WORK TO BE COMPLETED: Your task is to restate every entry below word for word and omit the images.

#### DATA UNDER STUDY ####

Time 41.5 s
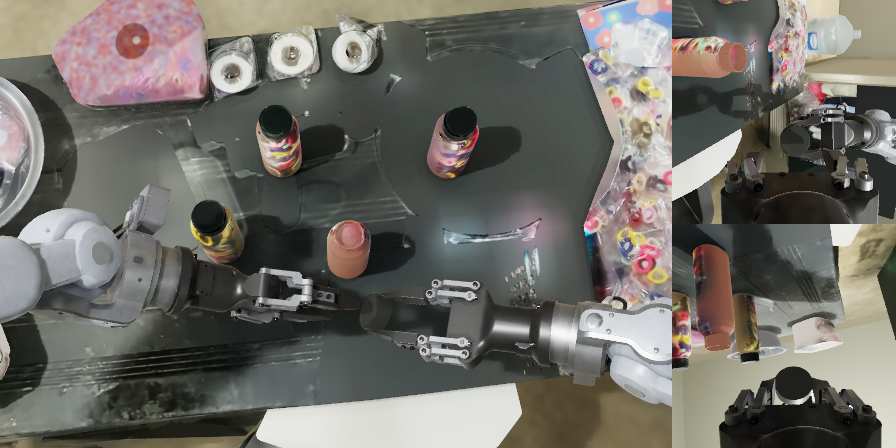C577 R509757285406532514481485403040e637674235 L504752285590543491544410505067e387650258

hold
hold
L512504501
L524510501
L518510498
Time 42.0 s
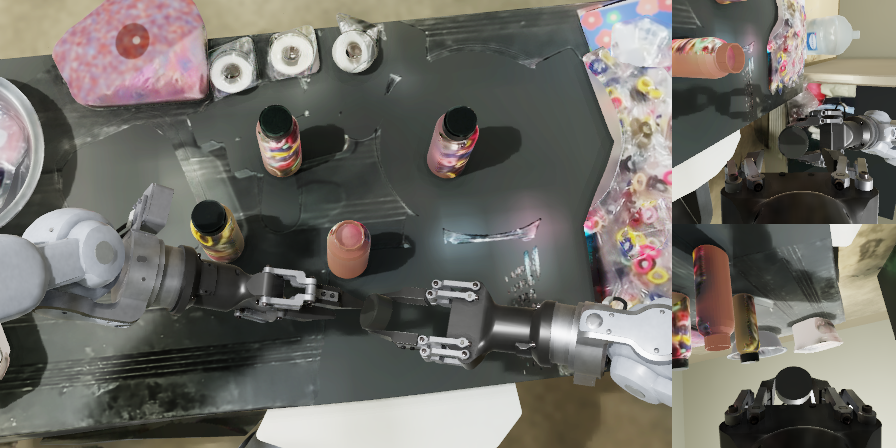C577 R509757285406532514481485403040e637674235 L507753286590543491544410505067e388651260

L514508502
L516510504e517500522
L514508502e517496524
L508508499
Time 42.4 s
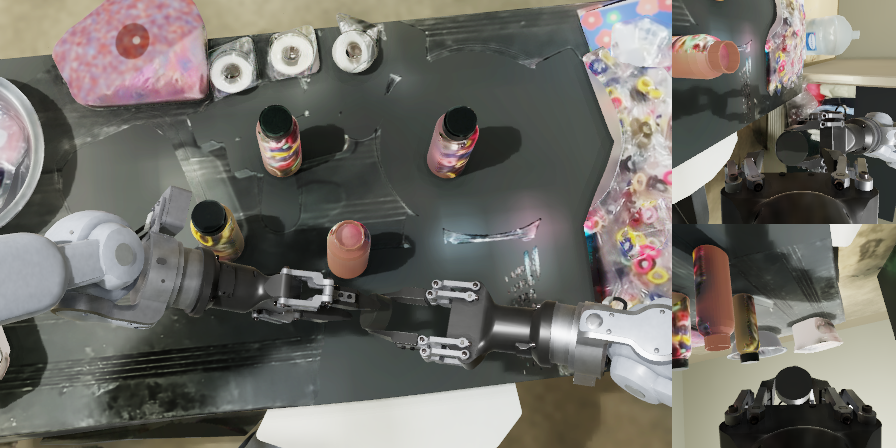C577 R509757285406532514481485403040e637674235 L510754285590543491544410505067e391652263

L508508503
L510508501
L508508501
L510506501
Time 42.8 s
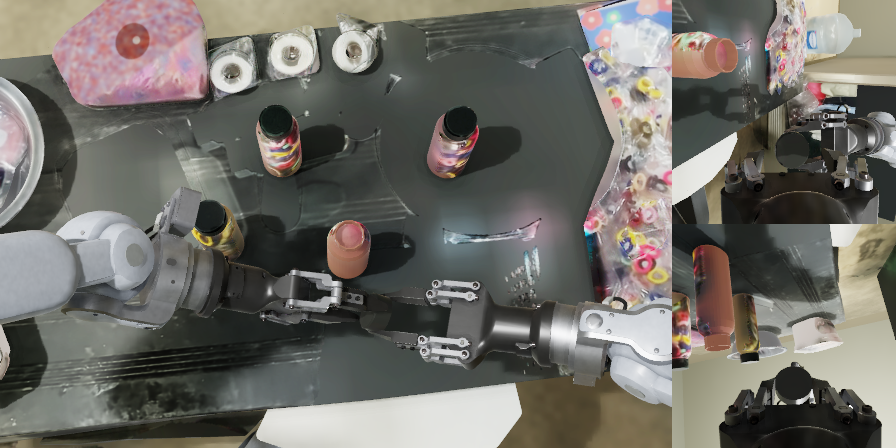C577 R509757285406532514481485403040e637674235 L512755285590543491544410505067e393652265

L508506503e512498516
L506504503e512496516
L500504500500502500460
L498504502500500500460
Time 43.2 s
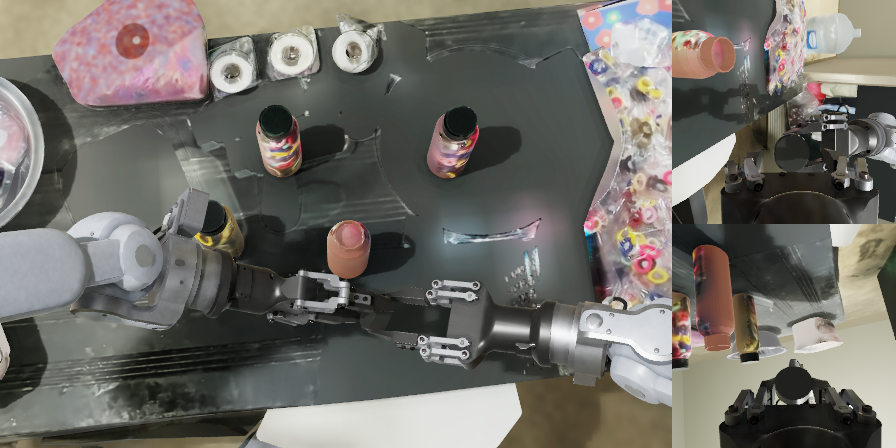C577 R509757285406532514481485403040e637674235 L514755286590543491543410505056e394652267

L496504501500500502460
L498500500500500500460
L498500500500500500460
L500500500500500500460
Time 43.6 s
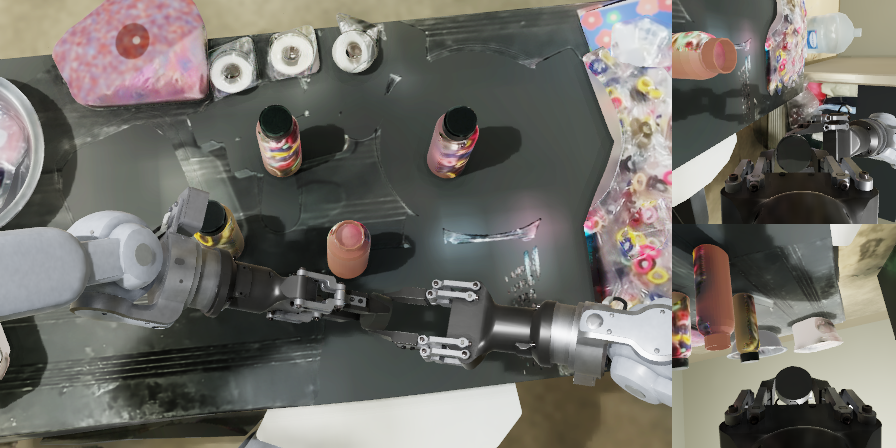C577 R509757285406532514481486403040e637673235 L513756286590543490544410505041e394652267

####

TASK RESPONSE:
Time 41.5 s
C577 R509757285406532514481485403040e637674235 L504752285590543491544410505067e387650258

hold
hold
L512504501
L524510501
L518510498
Time 42.0 s
C577 R509757285406532514481485403040e637674235 L507753286590543491544410505067e388651260

L514508502
L516510504e517500522
L514508502e517496524
L508508499
Time 42.4 s
C577 R509757285406532514481485403040e637674235 L510754285590543491544410505067e391652263

L508508503
L510508501
L508508501
L510506501
Time 42.8 s
C577 R509757285406532514481485403040e637674235 L512755285590543491544410505067e393652265

L508506503e512498516
L506504503e512496516
L500504500500502500460
L498504502500500500460
Time 43.2 s
C577 R509757285406532514481485403040e637674235 L514755286590543491543410505056e394652267

L496504501500500502460
L498500500500500500460
L498500500500500500460
L500500500500500500460
Time 43.6 s
C577 R509757285406532514481486403040e637673235 L513756286590543490544410505041e394652267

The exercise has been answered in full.